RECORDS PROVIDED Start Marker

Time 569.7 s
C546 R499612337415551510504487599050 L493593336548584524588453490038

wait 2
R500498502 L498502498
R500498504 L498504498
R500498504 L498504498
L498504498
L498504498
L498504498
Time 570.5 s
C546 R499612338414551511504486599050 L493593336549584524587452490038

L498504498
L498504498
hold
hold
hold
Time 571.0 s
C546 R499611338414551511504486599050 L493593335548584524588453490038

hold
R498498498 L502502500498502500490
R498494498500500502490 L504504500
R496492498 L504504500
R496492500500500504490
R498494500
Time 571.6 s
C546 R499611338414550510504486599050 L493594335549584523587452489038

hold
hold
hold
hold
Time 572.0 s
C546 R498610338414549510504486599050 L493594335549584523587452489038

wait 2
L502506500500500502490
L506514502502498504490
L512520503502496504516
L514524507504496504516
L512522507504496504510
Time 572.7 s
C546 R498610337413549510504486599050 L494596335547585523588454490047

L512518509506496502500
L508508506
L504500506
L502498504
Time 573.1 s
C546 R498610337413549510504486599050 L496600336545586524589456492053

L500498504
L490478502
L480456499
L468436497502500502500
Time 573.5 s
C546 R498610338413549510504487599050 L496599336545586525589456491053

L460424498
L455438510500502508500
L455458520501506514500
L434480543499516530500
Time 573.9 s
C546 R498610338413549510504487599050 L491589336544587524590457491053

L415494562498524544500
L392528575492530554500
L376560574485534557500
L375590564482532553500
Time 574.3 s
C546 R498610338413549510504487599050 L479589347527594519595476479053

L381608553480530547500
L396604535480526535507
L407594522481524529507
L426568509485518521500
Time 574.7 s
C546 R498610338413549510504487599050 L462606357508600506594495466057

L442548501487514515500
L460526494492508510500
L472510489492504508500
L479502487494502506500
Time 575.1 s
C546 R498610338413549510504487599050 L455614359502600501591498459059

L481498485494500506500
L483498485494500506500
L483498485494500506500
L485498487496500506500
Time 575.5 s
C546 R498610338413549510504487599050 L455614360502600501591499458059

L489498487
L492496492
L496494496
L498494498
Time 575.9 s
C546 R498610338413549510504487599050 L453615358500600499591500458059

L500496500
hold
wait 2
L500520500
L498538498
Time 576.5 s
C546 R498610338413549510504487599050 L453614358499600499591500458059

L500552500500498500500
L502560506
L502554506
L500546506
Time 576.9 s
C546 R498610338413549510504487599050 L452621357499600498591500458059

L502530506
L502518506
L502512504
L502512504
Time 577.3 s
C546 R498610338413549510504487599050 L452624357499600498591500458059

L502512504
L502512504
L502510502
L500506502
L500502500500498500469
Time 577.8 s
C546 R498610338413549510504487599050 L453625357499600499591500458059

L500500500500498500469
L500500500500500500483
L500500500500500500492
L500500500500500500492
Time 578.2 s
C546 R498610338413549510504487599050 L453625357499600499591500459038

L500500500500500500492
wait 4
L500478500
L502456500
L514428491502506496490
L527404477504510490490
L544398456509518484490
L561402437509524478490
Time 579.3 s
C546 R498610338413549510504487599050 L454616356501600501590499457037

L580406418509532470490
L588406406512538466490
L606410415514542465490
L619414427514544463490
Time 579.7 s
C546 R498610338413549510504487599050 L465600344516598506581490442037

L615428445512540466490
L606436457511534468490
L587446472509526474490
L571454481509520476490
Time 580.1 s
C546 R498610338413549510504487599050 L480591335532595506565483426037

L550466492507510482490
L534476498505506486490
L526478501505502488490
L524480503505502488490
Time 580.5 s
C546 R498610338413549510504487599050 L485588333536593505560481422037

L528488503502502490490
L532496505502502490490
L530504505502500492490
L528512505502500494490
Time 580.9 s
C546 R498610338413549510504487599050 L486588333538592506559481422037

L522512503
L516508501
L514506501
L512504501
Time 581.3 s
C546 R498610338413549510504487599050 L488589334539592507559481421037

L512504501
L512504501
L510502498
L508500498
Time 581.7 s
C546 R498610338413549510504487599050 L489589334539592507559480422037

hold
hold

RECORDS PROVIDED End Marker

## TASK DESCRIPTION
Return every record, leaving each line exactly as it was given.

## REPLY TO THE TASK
Time 569.7 s
C546 R499612337415551510504487599050 L493593336548584524588453490038

wait 2
R500498502 L498502498
R500498504 L498504498
R500498504 L498504498
L498504498
L498504498
L498504498
Time 570.5 s
C546 R499612338414551511504486599050 L493593336549584524587452490038

L498504498
L498504498
hold
hold
hold
Time 571.0 s
C546 R499611338414551511504486599050 L493593335548584524588453490038

hold
R498498498 L502502500498502500490
R498494498500500502490 L504504500
R496492498 L504504500
R496492500500500504490
R498494500
Time 571.6 s
C546 R499611338414550510504486599050 L493594335549584523587452489038

hold
hold
hold
hold
Time 572.0 s
C546 R498610338414549510504486599050 L493594335549584523587452489038

wait 2
L502506500500500502490
L506514502502498504490
L512520503502496504516
L514524507504496504516
L512522507504496504510
Time 572.7 s
C546 R498610337413549510504486599050 L494596335547585523588454490047

L512518509506496502500
L508508506
L504500506
L502498504
Time 573.1 s
C546 R498610337413549510504486599050 L496600336545586524589456492053

L500498504
L490478502
L480456499
L468436497502500502500
Time 573.5 s
C546 R498610338413549510504487599050 L496599336545586525589456491053

L460424498
L455438510500502508500
L455458520501506514500
L434480543499516530500
Time 573.9 s
C546 R498610338413549510504487599050 L491589336544587524590457491053

L415494562498524544500
L392528575492530554500
L376560574485534557500
L375590564482532553500
Time 574.3 s
C546 R498610338413549510504487599050 L479589347527594519595476479053

L381608553480530547500
L396604535480526535507
L407594522481524529507
L426568509485518521500
Time 574.7 s
C546 R498610338413549510504487599050 L462606357508600506594495466057

L442548501487514515500
L460526494492508510500
L472510489492504508500
L479502487494502506500
Time 575.1 s
C546 R498610338413549510504487599050 L455614359502600501591498459059

L481498485494500506500
L483498485494500506500
L483498485494500506500
L485498487496500506500
Time 575.5 s
C546 R498610338413549510504487599050 L455614360502600501591499458059

L489498487
L492496492
L496494496
L498494498
Time 575.9 s
C546 R498610338413549510504487599050 L453615358500600499591500458059

L500496500
hold
wait 2
L500520500
L498538498
Time 576.5 s
C546 R498610338413549510504487599050 L453614358499600499591500458059

L500552500500498500500
L502560506
L502554506
L500546506
Time 576.9 s
C546 R498610338413549510504487599050 L452621357499600498591500458059

L502530506
L502518506
L502512504
L502512504
Time 577.3 s
C546 R498610338413549510504487599050 L452624357499600498591500458059

L502512504
L502512504
L502510502
L500506502
L500502500500498500469
Time 577.8 s
C546 R498610338413549510504487599050 L453625357499600499591500458059

L500500500500498500469
L500500500500500500483
L500500500500500500492
L500500500500500500492
Time 578.2 s
C546 R498610338413549510504487599050 L453625357499600499591500459038

L500500500500500500492
wait 4
L500478500
L502456500
L514428491502506496490
L527404477504510490490
L544398456509518484490
L561402437509524478490
Time 579.3 s
C546 R498610338413549510504487599050 L454616356501600501590499457037

L580406418509532470490
L588406406512538466490
L606410415514542465490
L619414427514544463490
Time 579.7 s
C546 R498610338413549510504487599050 L465600344516598506581490442037

L615428445512540466490
L606436457511534468490
L587446472509526474490
L571454481509520476490
Time 580.1 s
C546 R498610338413549510504487599050 L480591335532595506565483426037

L550466492507510482490
L534476498505506486490
L526478501505502488490
L524480503505502488490
Time 580.5 s
C546 R498610338413549510504487599050 L485588333536593505560481422037

L528488503502502490490
L532496505502502490490
L530504505502500492490
L528512505502500494490
Time 580.9 s
C546 R498610338413549510504487599050 L486588333538592506559481422037

L522512503
L516508501
L514506501
L512504501
Time 581.3 s
C546 R498610338413549510504487599050 L488589334539592507559481421037

L512504501
L512504501
L510502498
L508500498
Time 581.7 s
C546 R498610338413549510504487599050 L489589334539592507559480422037

hold
hold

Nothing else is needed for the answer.